Defense costs including attorney fees, bail bonds and other court costs are typically covered under a professional liability policy, though coverage is different. If you purchase a policy in which defense costs are included within the limit, you are subject to a decreasing limit of liability available to pay claims. The limit of liability will be decreased by the amount paid by the insurance company to defend a claim on your behalf. This can be unsettling when the land surveyor is sued for full policy limits. For example a $1,000,000 limit policy may have a $1,000,000 claim pending against it. On average it takes three years to finalize a lawsuit. An insurance company may pay $200,000 in defense costs over that period, which would be deducted from the limit of liability. This decreases the limit available to pay claims and further defense costs to $800,000. Remember, the insurance company’s obligation to you ceases once the limit of liability is exhausted either by defense costs or payouts to third parties. The insurance company in the example above would only be responsible to defend you up to the $800,000 limit remaining.

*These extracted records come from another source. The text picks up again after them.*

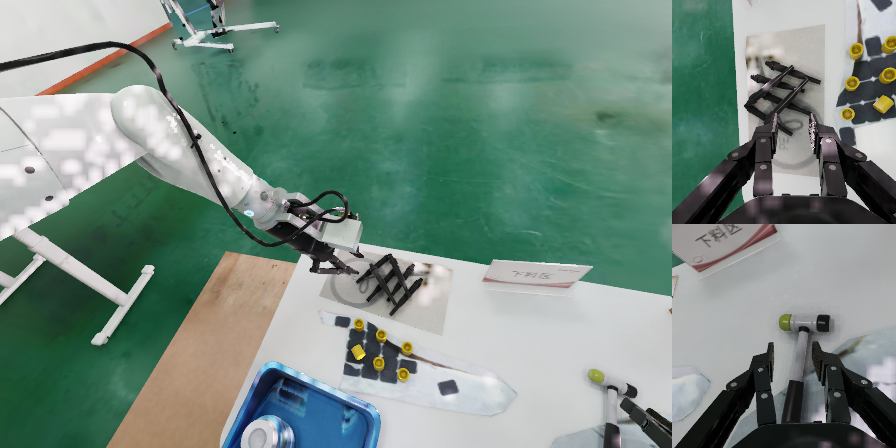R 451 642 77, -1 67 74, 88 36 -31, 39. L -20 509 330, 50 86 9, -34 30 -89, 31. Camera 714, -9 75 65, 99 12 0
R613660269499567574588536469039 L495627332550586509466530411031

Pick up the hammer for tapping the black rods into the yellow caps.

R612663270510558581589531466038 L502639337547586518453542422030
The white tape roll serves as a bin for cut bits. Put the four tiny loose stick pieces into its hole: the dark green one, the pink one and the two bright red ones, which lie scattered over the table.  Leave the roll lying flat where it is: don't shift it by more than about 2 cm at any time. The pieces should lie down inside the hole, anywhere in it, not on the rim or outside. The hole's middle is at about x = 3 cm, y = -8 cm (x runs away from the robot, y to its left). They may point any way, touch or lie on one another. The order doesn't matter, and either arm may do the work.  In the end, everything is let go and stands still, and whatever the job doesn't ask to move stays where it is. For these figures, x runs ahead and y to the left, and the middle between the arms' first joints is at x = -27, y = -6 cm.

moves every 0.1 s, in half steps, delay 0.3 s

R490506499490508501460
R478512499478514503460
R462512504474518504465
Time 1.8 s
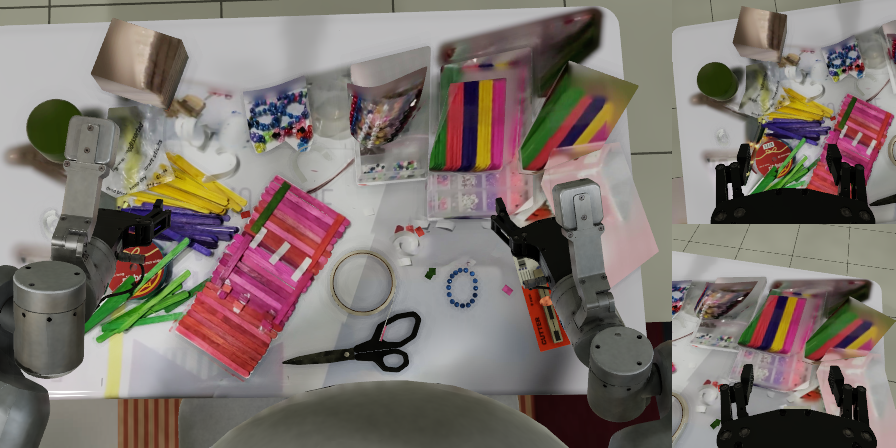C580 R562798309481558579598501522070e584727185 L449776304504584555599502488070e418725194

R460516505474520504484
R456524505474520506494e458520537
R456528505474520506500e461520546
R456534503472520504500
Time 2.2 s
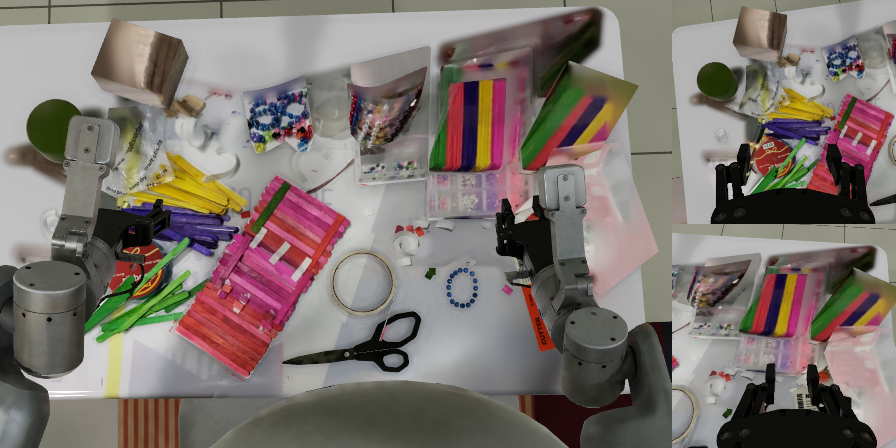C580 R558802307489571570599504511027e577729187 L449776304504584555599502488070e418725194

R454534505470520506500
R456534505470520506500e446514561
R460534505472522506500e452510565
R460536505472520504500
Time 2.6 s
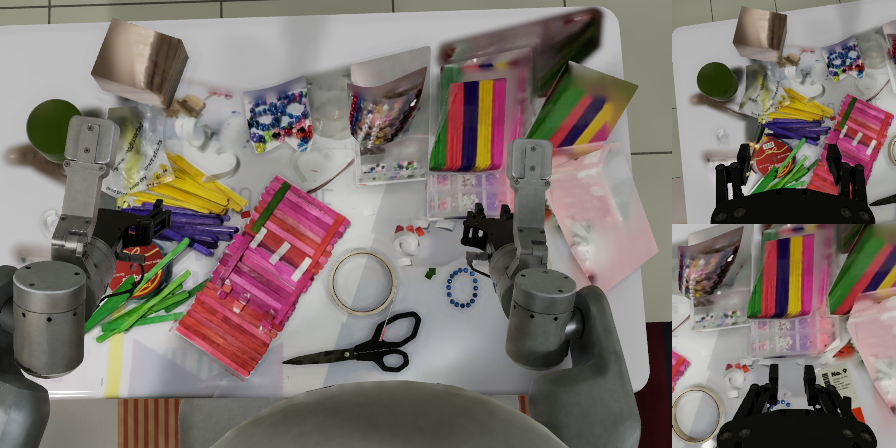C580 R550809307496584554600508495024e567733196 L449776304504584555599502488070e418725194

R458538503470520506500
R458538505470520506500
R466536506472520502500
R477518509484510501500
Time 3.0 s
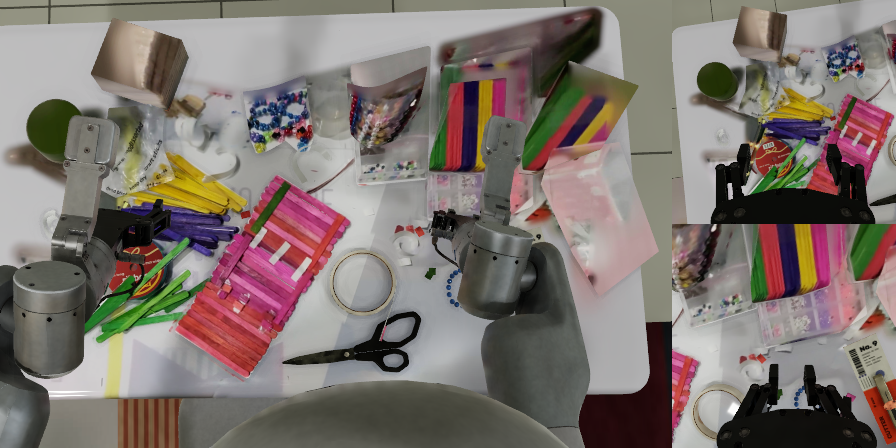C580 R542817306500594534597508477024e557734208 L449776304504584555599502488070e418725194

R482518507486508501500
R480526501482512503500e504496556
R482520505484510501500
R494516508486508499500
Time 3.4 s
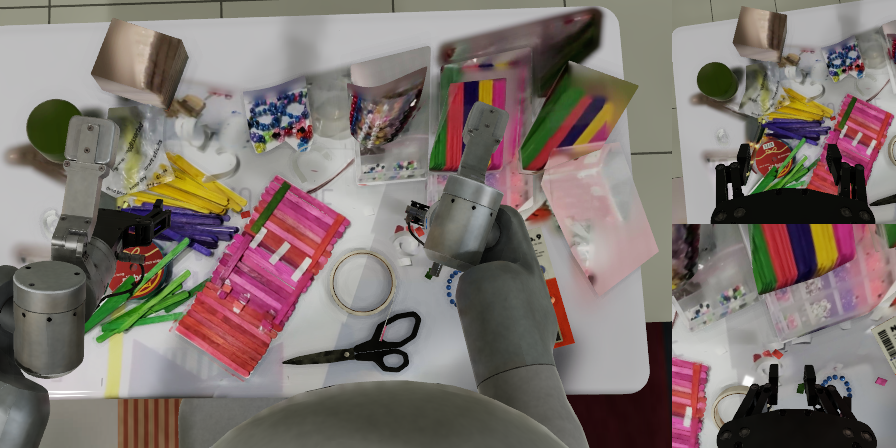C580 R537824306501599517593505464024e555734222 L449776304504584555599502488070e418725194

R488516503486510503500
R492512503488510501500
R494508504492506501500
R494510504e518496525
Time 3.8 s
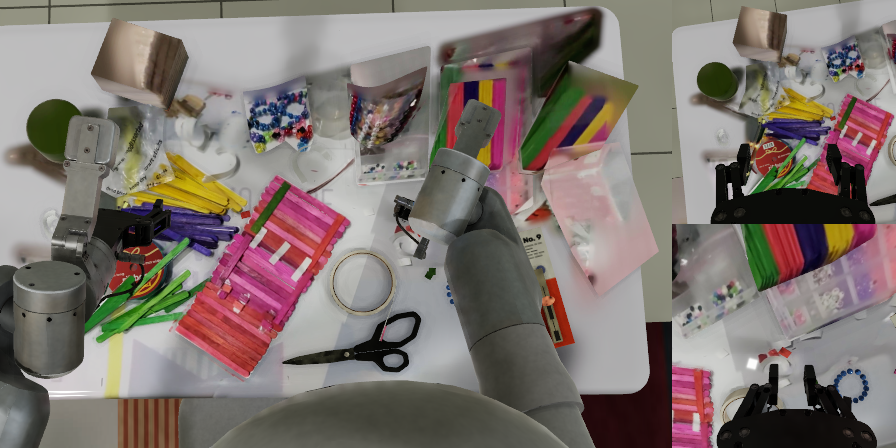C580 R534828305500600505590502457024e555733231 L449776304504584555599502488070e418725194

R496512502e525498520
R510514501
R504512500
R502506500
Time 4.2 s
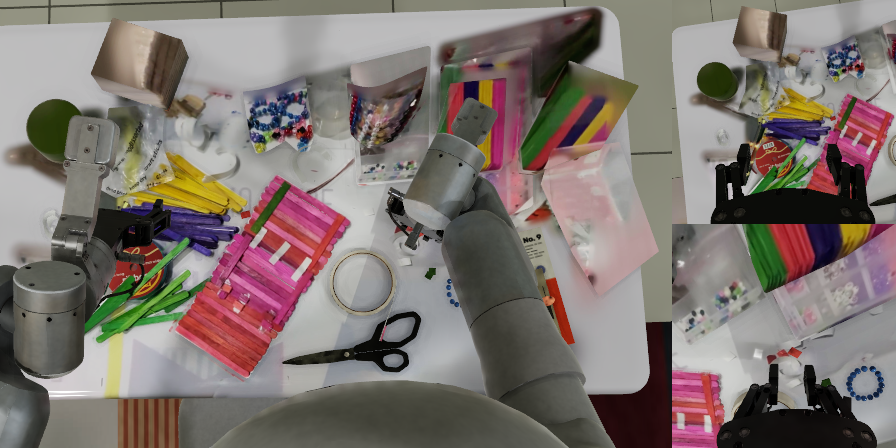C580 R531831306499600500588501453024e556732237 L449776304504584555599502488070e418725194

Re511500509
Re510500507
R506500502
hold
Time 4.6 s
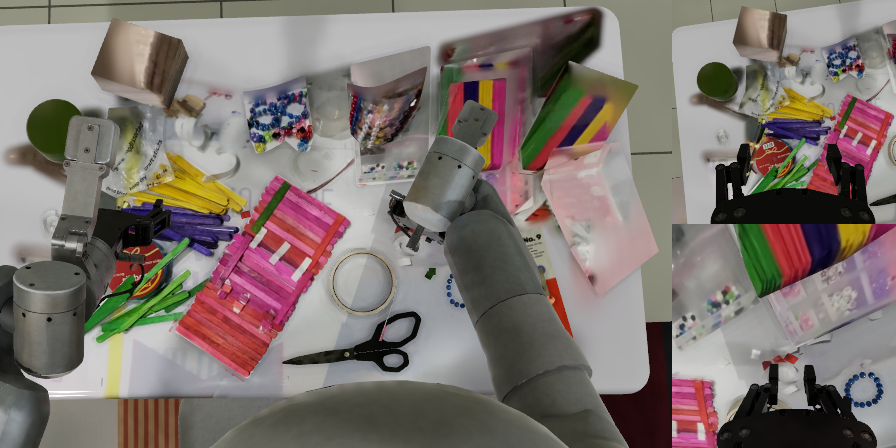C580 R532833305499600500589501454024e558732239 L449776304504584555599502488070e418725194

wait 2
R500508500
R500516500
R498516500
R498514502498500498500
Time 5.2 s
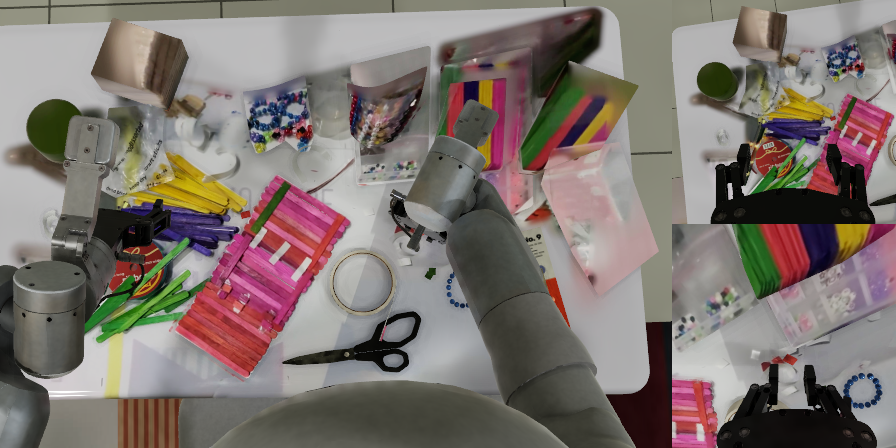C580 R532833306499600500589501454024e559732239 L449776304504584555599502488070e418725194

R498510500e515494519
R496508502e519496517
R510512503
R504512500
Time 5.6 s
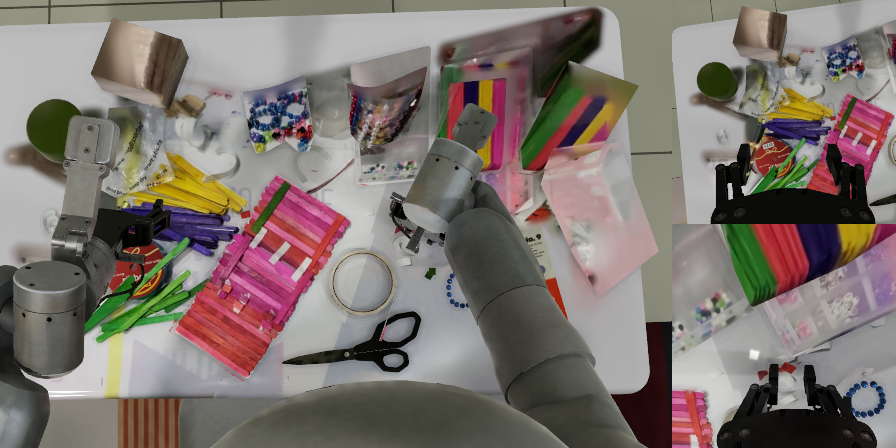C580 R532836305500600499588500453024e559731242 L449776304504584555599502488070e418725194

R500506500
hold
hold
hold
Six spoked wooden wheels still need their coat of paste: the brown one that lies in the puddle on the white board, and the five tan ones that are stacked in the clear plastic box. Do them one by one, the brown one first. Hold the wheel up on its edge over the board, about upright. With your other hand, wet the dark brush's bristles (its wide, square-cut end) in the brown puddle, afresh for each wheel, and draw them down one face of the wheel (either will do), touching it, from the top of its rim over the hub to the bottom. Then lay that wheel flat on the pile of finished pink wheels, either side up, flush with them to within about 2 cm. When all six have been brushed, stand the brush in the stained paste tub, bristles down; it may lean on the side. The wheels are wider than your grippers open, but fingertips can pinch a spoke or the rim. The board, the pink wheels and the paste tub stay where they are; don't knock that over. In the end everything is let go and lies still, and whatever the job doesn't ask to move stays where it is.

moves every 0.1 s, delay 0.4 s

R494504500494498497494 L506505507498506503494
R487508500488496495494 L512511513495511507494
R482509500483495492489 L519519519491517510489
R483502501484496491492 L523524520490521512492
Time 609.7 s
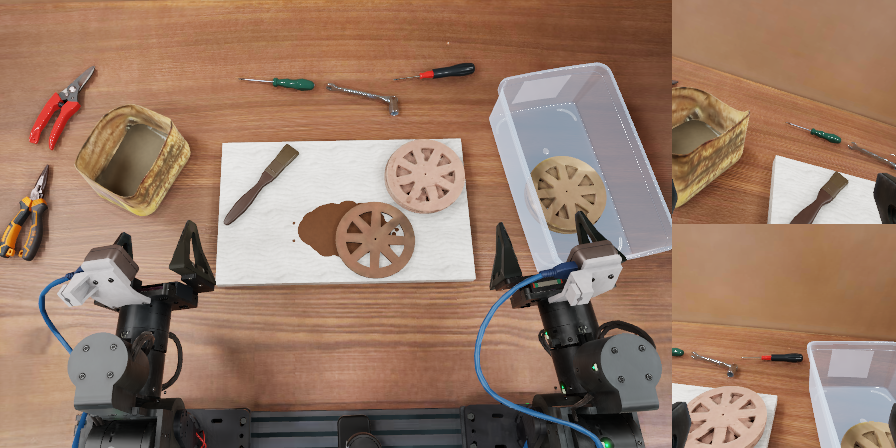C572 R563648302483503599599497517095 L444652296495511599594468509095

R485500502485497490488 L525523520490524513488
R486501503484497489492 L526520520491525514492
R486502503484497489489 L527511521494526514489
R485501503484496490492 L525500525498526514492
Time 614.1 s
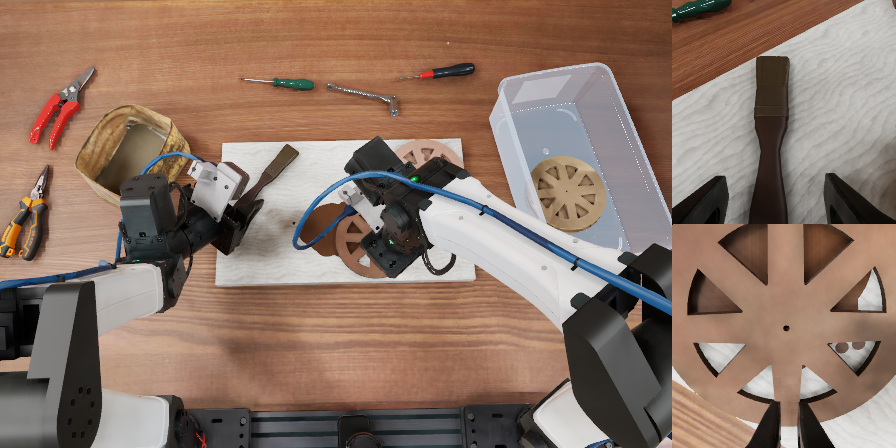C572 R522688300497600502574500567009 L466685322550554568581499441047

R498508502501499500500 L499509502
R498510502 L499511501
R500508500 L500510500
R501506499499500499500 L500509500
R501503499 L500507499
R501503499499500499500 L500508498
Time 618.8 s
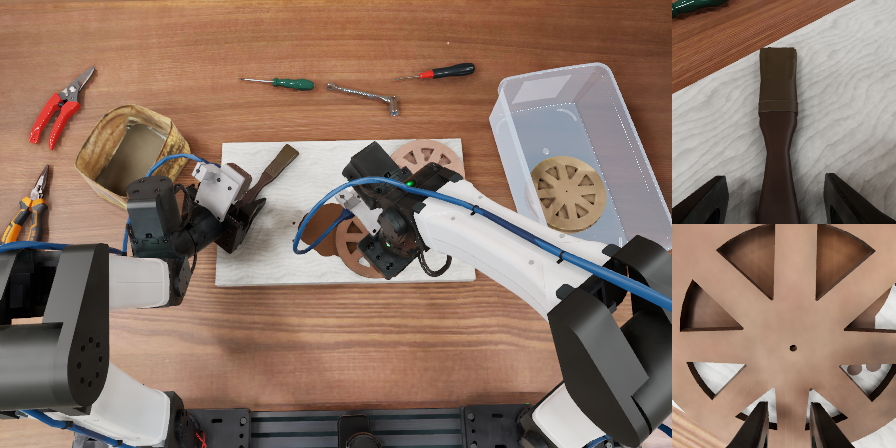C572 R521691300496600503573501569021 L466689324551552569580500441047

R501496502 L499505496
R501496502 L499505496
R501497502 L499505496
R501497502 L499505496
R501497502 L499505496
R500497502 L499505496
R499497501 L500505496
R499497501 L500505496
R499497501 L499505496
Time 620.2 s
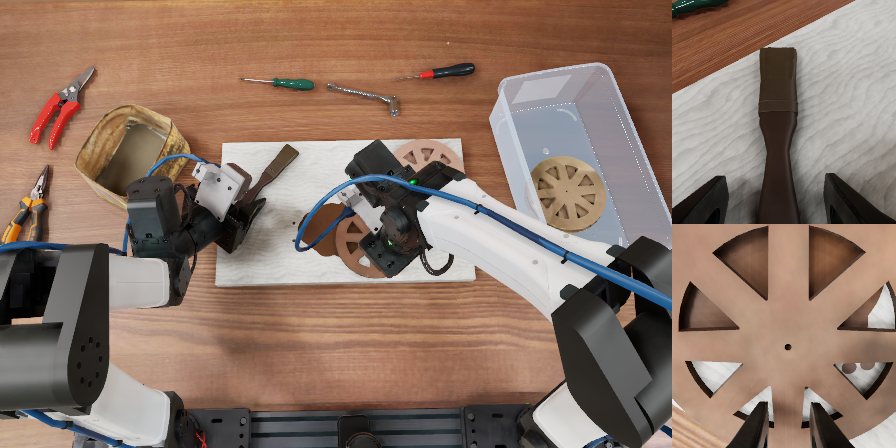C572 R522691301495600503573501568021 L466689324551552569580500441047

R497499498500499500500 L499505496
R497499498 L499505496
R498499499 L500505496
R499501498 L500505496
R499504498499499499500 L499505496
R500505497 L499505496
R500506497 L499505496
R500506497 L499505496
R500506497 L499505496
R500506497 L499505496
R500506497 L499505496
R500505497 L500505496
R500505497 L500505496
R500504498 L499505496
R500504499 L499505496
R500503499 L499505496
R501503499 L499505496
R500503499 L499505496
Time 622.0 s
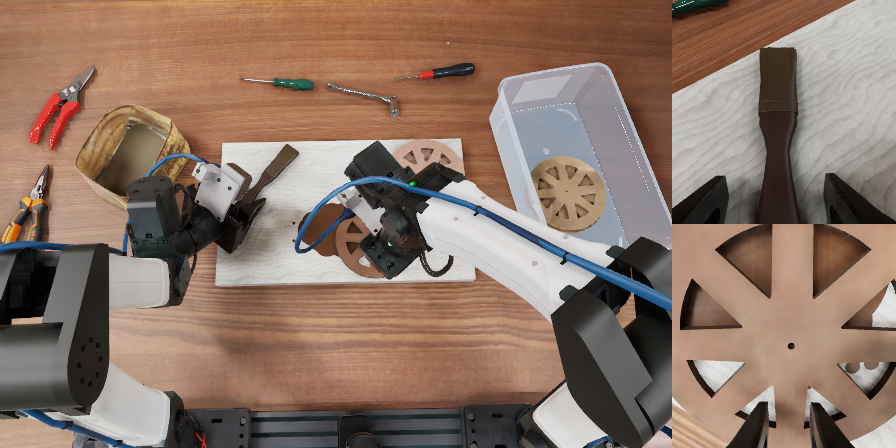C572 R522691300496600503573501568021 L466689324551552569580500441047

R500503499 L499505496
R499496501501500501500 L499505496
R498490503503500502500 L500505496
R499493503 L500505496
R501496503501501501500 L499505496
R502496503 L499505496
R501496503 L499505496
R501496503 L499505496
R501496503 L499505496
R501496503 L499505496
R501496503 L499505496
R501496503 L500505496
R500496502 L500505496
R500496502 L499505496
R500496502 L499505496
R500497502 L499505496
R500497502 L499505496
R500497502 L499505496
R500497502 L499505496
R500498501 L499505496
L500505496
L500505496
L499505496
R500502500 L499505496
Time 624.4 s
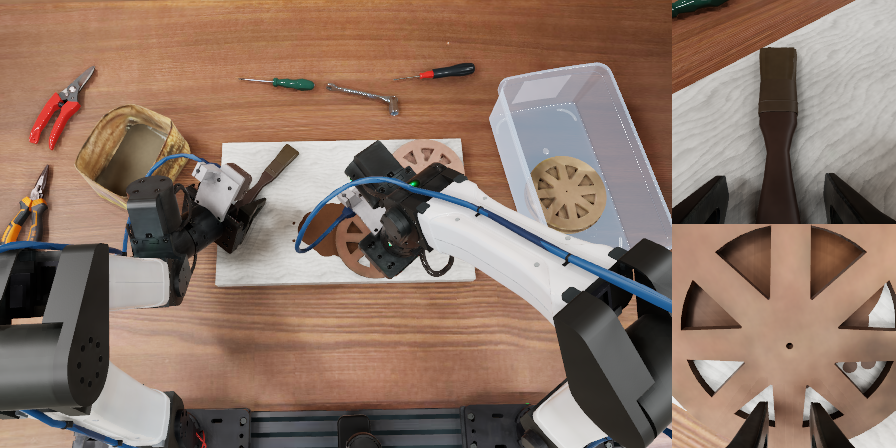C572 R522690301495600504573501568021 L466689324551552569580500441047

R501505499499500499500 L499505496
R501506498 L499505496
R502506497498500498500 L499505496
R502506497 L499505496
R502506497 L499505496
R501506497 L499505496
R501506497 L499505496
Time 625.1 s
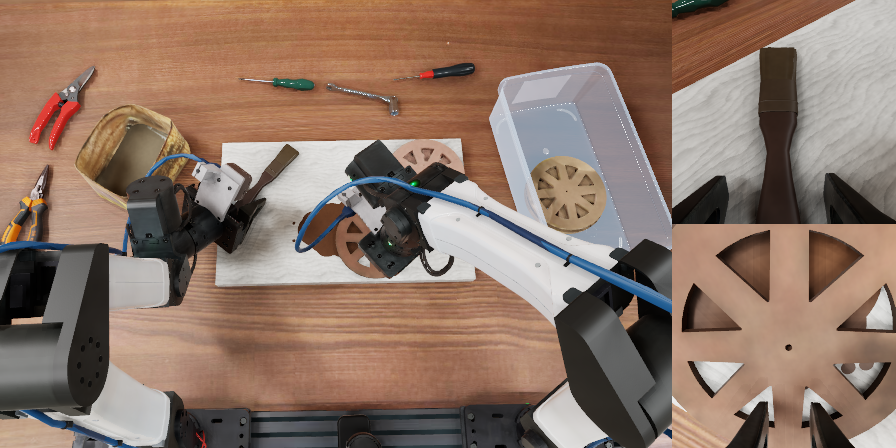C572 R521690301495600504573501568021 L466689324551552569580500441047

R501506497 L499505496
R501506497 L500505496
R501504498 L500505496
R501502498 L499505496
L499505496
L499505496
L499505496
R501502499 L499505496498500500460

Alternatively, defense outside the limit can be more favorable. Some companies may offer defense cost coverage outside the limit up to a certain dollar amount. In other words, the defense costs would carry a separate limit, which would not impact the amount available to pay a claim. Another option (the most favorable treatment) would be defense costs outside the limit of liability. Using the previous example, the $1,000,000 policy with $1,000,000 claim and $200,000 in defense costs accrued, the limit of liability would remain at $1,000,000 to pay a claim to a third party. Regardless of what is paid by the insurer for defense costs, a defense outside the limit provision will not impact the limit of liability available to pay a claim. The Fireman’s Fund program offers this option in its coverage.

Deductibles

Deductibles can apply to defense costs (attorney fees and other court costs). In this case, you will be asked to pay the deductible towards the first dollars of defense in a claim. Some insurance companies will reimburse a portion of your deductible if the claim is settled finding no negligence on your part and when no payment is made to the claimant.

Another option is First Dollar Defense, in which the insurance company pays the first dollars of defense (you would not pay your deductible towards defense costs). If a payment is not made to a third party as a result of a claim against you, then you would not be asked to contribute your deductible at all. This is the most beneficial treatment of the deductible.